Rows of chestnut trees and black currant bushes now run across portions of the land. Crops grow between the tree rows in a system known as alley cropping, where multiple species share the same field. The transformation is often gradual; trees take years to mature, and new markets must develop for unfamiliar crops.

But even in the early stages, the farm already feels different. Birds have returned, insects move through the plantings, and the soil holds moisture more easily after rain.

Other farmers in the region have begun to notice.

“It’s an experiment,” Michael says with a laugh. “Other farmers are watching to see what happens.”

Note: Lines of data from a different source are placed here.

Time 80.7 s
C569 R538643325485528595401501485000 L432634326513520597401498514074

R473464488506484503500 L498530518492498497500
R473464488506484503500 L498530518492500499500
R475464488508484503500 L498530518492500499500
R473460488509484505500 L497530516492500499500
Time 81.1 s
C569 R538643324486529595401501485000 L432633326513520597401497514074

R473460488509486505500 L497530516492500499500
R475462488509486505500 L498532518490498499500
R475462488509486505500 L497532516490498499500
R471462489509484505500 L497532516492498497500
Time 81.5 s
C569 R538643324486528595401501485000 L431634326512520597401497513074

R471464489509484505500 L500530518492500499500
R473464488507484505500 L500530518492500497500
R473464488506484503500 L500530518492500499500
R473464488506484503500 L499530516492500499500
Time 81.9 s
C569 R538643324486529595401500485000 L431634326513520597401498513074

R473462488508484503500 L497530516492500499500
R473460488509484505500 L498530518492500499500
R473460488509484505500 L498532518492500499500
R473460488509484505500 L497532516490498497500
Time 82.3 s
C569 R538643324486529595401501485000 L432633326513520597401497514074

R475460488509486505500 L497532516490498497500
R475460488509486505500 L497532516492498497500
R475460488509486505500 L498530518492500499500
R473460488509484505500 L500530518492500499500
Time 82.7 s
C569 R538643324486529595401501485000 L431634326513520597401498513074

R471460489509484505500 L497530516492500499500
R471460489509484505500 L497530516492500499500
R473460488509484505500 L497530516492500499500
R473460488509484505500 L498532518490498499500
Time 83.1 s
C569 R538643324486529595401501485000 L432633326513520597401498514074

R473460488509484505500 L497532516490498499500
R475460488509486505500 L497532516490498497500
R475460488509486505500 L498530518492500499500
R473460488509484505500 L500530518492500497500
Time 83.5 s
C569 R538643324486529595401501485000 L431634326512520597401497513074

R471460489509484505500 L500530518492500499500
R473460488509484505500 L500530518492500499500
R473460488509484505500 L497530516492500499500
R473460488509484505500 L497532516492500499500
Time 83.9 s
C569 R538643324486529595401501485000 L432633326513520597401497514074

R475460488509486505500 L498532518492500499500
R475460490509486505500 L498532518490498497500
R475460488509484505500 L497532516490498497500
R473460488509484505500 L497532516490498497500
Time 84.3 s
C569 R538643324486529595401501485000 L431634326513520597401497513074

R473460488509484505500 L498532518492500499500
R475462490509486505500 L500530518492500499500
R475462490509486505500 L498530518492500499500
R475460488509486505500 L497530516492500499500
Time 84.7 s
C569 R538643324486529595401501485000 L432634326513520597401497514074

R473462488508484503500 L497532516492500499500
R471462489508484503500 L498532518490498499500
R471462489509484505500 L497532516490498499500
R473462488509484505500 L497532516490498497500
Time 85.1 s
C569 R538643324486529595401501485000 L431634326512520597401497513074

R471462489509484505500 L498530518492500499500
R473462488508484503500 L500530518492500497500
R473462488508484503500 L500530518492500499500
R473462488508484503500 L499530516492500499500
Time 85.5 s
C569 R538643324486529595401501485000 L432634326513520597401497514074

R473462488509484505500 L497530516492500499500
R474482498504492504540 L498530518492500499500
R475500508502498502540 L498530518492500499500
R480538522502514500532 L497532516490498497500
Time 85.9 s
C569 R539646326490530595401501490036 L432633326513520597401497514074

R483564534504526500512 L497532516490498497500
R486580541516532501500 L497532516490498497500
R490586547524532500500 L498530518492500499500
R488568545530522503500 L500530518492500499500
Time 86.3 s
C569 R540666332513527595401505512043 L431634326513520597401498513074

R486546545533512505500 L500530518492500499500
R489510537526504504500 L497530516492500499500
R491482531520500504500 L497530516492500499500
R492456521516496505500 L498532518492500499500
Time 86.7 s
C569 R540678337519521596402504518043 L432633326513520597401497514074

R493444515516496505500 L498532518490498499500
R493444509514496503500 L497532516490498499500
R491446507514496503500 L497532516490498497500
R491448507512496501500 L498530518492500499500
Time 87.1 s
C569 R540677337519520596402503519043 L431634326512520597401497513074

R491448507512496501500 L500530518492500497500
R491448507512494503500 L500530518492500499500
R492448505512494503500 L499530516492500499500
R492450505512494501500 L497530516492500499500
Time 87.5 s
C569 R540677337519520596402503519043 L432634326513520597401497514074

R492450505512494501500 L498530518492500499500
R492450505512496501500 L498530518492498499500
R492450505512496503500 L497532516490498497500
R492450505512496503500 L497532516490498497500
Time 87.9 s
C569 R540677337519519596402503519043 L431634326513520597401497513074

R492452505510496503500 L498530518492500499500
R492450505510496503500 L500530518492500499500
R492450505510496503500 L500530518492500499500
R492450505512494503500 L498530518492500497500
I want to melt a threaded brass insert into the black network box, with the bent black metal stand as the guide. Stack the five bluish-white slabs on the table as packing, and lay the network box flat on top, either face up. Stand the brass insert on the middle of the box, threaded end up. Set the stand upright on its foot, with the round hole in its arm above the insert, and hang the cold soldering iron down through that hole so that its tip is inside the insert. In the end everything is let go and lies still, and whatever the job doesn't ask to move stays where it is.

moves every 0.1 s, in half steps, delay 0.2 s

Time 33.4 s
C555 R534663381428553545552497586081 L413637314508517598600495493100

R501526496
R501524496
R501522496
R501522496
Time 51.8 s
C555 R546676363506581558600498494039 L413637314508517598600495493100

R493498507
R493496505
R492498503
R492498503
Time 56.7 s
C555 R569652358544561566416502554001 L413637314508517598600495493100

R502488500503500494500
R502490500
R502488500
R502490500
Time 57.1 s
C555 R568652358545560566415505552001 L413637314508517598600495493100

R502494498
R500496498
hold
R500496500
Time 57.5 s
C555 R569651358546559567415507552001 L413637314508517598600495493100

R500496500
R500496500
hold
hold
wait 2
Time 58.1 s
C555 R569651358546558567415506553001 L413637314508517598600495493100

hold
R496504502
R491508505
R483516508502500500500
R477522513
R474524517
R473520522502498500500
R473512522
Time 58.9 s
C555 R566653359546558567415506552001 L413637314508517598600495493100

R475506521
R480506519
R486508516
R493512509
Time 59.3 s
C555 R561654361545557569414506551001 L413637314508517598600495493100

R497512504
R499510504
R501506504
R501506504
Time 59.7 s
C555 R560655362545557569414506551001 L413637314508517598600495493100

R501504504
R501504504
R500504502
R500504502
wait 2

That curiosity is exactly what Savanna Institute hopes to encourage. The organization sees agroforestry as both an environmental solution and an economic opportunity. Trees can help farms become more resilient to drought, flooding, and temperature swings, all issues that negatively impact farm production. At the same time, tree crops offer new sources of income.

But developing those crops requires new supply chains. Corn and soybeans move through well-established commodity markets, while hazelnuts, chestnuts, and currants require different processing infrastructure and buyers. “When farmers see these crops, the first question is always the same,” Wolz says. “Where do I sell it?”

New Products, New Markets

Helping answer that question has become a major focus of the Institute’s current work. Researchers, farmers, and entrepreneurs are collaborating to develop markets for “forgotten flavors” and processing systems for perennial crops across the Midwest.  The Savanna Institute collaborates with companies to ensure farmers can expect growing consumer demand for their produce. Products are developed to provide new exciting taste experiences—like an elderberry liqueur with remedial properties—or to be used more subtly in substitute for other products, such as the hazelnut oil and chestnut flour that sits atop a shelf in the Spring Green corner store.

When it comes to scope, Savanna Institute´s work is deeply rooted in changing the Midwest region they know so well. But they are also actively sharing their work nationwide through their Agroforestry Coalition and by supporting similar local initiatives operating internationally, from Denmark to Costa Rica.

Faith Michael has transformed her family farm with the help of Savanna Institute.
Savanna Institute staff at their research site in Wisconsin.

“I really believe the Savanna Institute can be a shining example,” says regenerative agricultural professor Emily Heaton. “When you drop a rock into the still pond that is the Cornbelt, it creates a ripple effect.

Over the past decade, Savanna Institute has helped transition 2,100 hectares (5,200 acres) into agroforestry across the Midwest, trained over 400 farmers, and built a growing network of demonstration farms and research sites. The work is still small compared with the vast scale of industrial agriculture. Corn and soybeans continue to dominate the landscape, propped up by heavy subsidies that favor an industrial monocultural system.

The Savanna Institute is not naïve about this, but remains optimistic. “We believe the next 10 years will be game changing for agroforestry,” says plant breeder Adam D’Angelo.

And indeed, on scattered farms across Wisconsin, Illinois, and beyond, young rows of chestnut and hazelnut trees are beginning to rise above the fields. From the air, the grid of Midwestern farmland still looks the same. But look closer, and the pattern is starting to change.